FP8 tensor throughput with Ozaki Scheme II recovers full FP64 accuracy at memory-roof speeds on B300 GPUs.

A machine-rendered reading of the paper's core claim, the machinery that carries it, and where it could break.

The paper challenges the assumption that native hardware FP64 is required for high-performance scientific computing. It demonstrates that on B300-generation AI GPUs, where native FP64 falls to 1.3 TFLOPS, combining abundant FP8 tensor cores with the Chinese Remainder Theorem-based Ozaki Scheme II enables emulation that reaches the memory roof while preserving full double-precision accuracy for kernels such as SpMV, GEMV, and stencils. A Tensor-Memory Equilibrium model incorporating compute multiplier alpha, bandwidth multiplier beta, and reconstruction latency gamma shows that register-level fusion drives emulation overhead to negligible levels. Projections indicate effective FP64 performance of approximately 500 TFLOPS on B300 and 400 TFLOPS on Rubin R200, exceeding both native B300 capability and prior H100 native FP64 results across the studied workloads.

Core claim

On AI-optimised GPUs of the B300 generation and beyond, abundant FP8 tensor throughput combined with the Chinese Remainder Theorem-based Ozaki Scheme II recovers memory-roof execution at full FP64 accuracy across the canonical HPC kernel spectrum, projecting effective FP64 rates of 500 TFLOPS on B300 while matching memory bandwidth limits in bandwidth-bound cases.

What carries the argument

Ozaki Scheme II, a Chinese Remainder Theorem-based reconstruction method that emulates FP64 using FP8 tensor operations, with register-level fusion to achieve beta approaching 1 in the TME model.

If this is right

  • B300 native FP64 at 1.3 TFLOPS is replaced by emulated rates up to 500 TFLOPS in compute-bound regimes.
  • Performance matches or exceeds H100 native FP64 on all workloads studied.
  • Combined with Kulisch fixed-point methods for FFTs, every kernel class reaches the memory roof at full FP64.
  • Native FP64 silicon is no longer required for production HPC workloads.

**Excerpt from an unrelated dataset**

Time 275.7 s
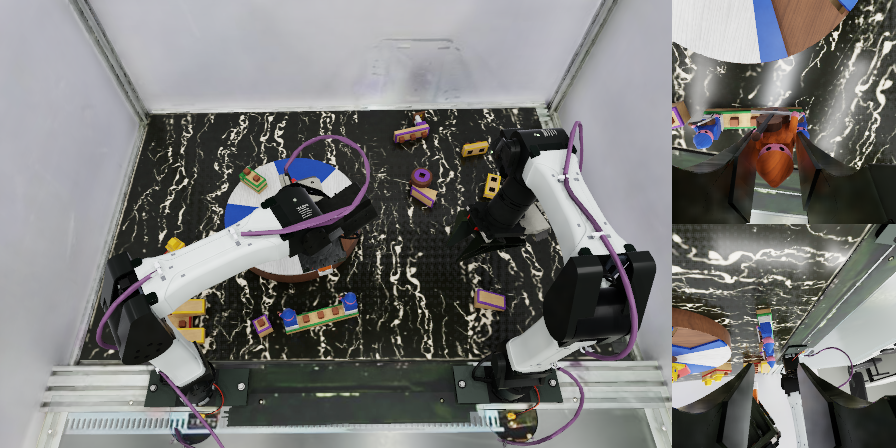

Where Pith is reading between the lines

These are editorial extensions of the paper, not claims the author makes directly.

  • Future GPU designs may allocate more silicon to tensor units rather than dedicated FP64 pipelines.
  • The same emulation approach could be tested on other low-precision formats or non-GPU accelerators.
  • Real hardware runs would be required to validate whether the TME model parameters hold under production conditions.

Load-bearing premise

The TME model parameters guarantee that reconstruction overhead remains negligible and full FP64 accuracy holds for every surveyed kernel.

What would settle it

Measure actual throughput and accuracy of Ozaki II on B300 hardware for kernels such as GEMM and SpMV to check whether full FP64 results are obtained near the projected 500 TFLOPS or memory roof.

Figures

Figures reproduced from arXiv: 2606.06510 by Satoshi Matsuoka.

Figure 1
Figure 1. Figure 1: TME roofline projection for B300 and Rubin. Each platform has its own memory roof [PITH_FULL_IMAGE:figures/full_fig_p012_1.png] view at source ↗
read the original abstract

Conventional HPC dogma holds that native hardware FP64 silicon is the irreducible foundation of scientific computing -- the "holy grail" of double-precision simulation. This paper argues the dogma is wrong: on AI-optimised GPUs of the B300 generation and beyond, abundant FP8 tensor throughput combined with the Chinese Remainder Theorem-based Ozaki Scheme II recovers memory-roof execution at full FP64 accuracy across the canonical HPC kernel spectrum. NVIDIA's Blackwell Ultra (B300) collapses native FP64 to ~1.3 TFLOPS -- a 31x regression from the B200 -- rendering even memory-bound kernels (SpMV, GEMV, stencils) compute-bound. We make four contributions. First, a unified analytic model, the Tensor-Memory Equilibrium (TME) model, augmenting the Roofline with a compute multiplier alpha, a bandwidth multiplier beta, and a reconstruction latency gamma. Second, we identify register-level fusion as the mechanism driving beta -> 1, making emulation essentially free behind the memory wall. Third, we project that Ozaki II vaults emulated FP64 from the ~1 TFLOPS native floor to ~500 TFLOPS (B300) and ~400 TFLOPS (Rubin R200), exceeding even B200's native FP64 ceiling by over an order of magnitude in the compute-bound regime while matching the memory roof in the bandwidth-bound regime. Fourth, against an H100 baseline, Ozaki II matches or exceeds H100 on every workload studied, versus the up-to-50x regression that B300 native FP64 imposes. Combined with a companion FFT analysis (Kulisch fixed-point reconstruction on the surviving INT32 pipe) and FP32+Kahan reductions reported in the companion Part(2) paper, every surveyed kernel class on B300 reaches the memory roof at full FP64. The evidence supports the title's claim: FP8, with Ozaki II and Kulisch escape routes, is all one needs for production HPC; native FP64 silicon is no longer the holy grail it has been taken to be.

Editorial analysis

A structured set of objections, weighed in public.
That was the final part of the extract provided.